The first support layer 111′ and the second support layer 112′ can include curved portions because of the first opening OP1. The first support layer 111′ and the second support layer 112′ can include the curved portions in an area overlapping the first opening OP1. For example, a concave portion can be disposed at an upper portion of the first support layer 111′ that is located on the second metal layer 125′ that overlaps the first opening OP1, and a convex portion corresponding to the concave portion of the first support layer 111′ can be disposed at a lower portion of the second support layer 112′ that is located on the first support layer 111′.

The first encapsulation layer 171 can be disposed on the second support layer 112′ and the third encapsulation layer 173 can be disposed on the first encapsulation layer 171.

The first encapsulation layer 171 and the third encapsulation layer 173 can include curved portions corresponding to the curved portions of the first support layer 111′ and the second support layer 112′ For example, the first encapsulation layer 171 and the third encapsulation layer 173 can include the curved portions in the area overlapping the first opening OP1. For example, the first encapsulation layer 171 and the third encapsulation layer 173 can include concave portions in the area overlapping the first opening OP1.

FIG. 6 is a cross-sectional view taken along a line II-II' in FIG. 2 according to another embodiment of the present disclosure.

Some of components shown in FIG. 6 are formed by extending the components of the display area AA shown in FIG. 3 to the non-display area NA, and can be substantially the same as such components. Additionally, some of the components shown in FIG. 6 can be substantially the same as the components shown in FIG. 4.

Hereinafter, the components that are substantially the same as those in FIGS. 3 and 4 will be given the same reference numerals and redundant descriptions thereof will be omitted.

Referring to FIG. 6, the touch buffer layer 181 can be disposed on the third encapsulation layer 173 of the encapsulation portion 170 throughout the display area AA and the non-display area NA. For example, the touch buffer layer 181 can be disposed on the third encapsulation layer 173 throughout the first non-display area NA1 and the second non-display area NA2.

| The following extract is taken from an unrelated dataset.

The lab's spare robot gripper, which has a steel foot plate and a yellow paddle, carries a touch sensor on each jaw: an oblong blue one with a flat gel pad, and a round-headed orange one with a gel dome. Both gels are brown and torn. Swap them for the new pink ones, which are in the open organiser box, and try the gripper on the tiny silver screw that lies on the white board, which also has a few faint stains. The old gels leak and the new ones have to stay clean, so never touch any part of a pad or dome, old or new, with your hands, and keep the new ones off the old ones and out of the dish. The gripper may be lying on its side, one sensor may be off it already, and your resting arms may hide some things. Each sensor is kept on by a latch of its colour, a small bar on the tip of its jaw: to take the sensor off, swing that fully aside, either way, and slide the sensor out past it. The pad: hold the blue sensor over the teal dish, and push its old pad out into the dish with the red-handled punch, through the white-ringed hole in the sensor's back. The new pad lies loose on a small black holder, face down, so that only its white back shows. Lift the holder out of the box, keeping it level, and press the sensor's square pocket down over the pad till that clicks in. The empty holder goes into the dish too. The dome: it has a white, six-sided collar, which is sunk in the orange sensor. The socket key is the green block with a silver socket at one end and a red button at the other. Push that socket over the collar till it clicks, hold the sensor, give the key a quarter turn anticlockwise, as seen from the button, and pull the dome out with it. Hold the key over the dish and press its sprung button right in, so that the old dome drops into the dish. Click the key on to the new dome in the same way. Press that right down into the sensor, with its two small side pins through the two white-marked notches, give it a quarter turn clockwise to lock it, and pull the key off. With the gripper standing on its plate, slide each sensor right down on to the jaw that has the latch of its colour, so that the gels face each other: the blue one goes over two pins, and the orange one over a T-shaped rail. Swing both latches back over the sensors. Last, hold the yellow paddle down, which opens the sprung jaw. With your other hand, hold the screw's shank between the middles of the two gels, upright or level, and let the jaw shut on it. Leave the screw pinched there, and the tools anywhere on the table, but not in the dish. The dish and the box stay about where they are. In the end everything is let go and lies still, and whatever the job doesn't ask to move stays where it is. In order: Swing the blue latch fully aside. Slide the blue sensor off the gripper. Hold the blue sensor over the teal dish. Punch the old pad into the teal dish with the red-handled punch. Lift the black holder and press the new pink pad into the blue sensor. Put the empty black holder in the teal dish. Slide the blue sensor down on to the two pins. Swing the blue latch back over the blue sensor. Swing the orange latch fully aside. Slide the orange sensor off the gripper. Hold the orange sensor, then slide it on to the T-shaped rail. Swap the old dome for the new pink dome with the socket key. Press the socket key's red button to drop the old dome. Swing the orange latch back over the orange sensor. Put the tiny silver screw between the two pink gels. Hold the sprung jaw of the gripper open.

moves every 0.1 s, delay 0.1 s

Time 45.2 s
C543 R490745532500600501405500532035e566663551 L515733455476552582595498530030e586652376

A fifth metal layer 182′ can be disposed on the touch buffer layer 181. The fifth metal layer 182′ can be disposed throughout the first non-display area NA1 and the second non-display area NA2. For example, the fifth metal layer 182′ can extend beyond the dam DAM to the first non-display area NA1, but the present disclosure is not limited thereto. For example, the fifth metal layer 182′ can be disposed only in the second non-display area NA2.

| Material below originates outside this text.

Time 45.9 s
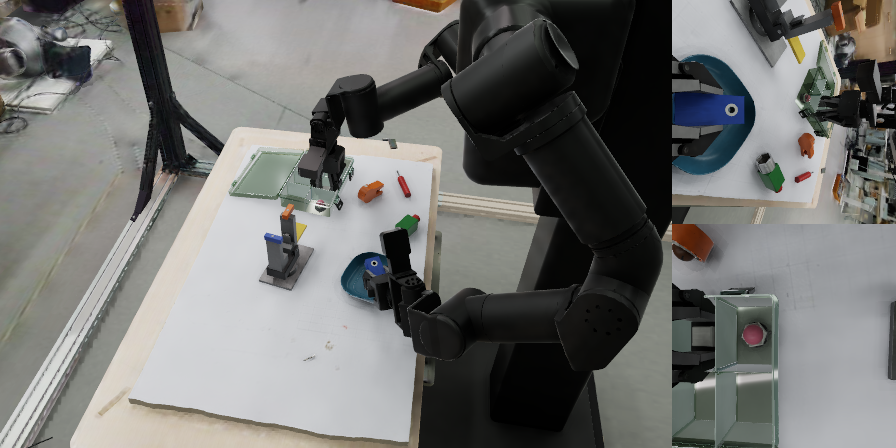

The fifth metal layer 182′ can be disposed at the same layer as the bridge electrode 182 in the display area AA and can include the same material as the bridge electrode 182, but the present disclosure is not limited thereto.

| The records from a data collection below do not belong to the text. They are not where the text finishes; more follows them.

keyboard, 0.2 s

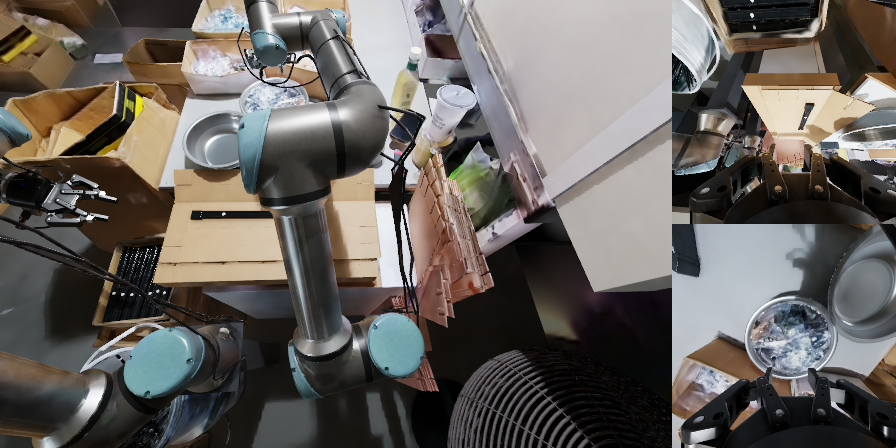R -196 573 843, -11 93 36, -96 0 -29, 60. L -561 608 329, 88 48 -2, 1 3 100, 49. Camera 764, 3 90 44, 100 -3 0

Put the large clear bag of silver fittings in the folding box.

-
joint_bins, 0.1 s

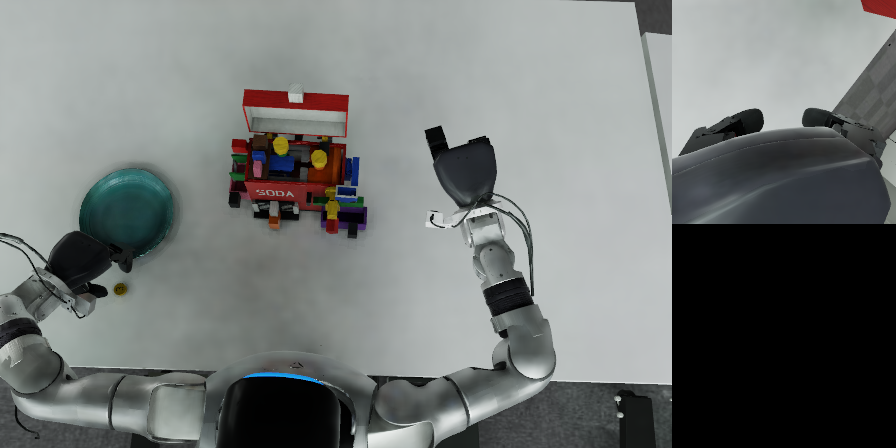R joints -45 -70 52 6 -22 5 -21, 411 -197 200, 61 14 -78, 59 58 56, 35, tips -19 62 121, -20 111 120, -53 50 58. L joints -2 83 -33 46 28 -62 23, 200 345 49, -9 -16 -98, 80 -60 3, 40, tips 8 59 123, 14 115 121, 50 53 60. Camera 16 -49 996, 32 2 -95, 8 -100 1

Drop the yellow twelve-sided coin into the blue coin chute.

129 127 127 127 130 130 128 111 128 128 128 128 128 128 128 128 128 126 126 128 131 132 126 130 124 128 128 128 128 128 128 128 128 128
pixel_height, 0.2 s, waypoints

The fifth metal layer 182′ can be disposed to overlap the patterns 160. The fifth metal layer 182′ can be formed to overlap the first metal layer 126′. The fifth metal layer 182′ can be disposed to overlap the first opening OP1. The fifth metal layer 182′ can be disposed to overlap the second metal layer 125′.

The touch insulating layer 184 can be disposed on the touch buffer layer 181 throughout the display area AA and the non-display area NA. For example, the touch insulating layer 184 can be disposed on the touch buffer layer 181 throughout the first non-display area NA1 and the second non-display area NA2. The touch insulating layer 184 can cover the fifth metal layer 182′.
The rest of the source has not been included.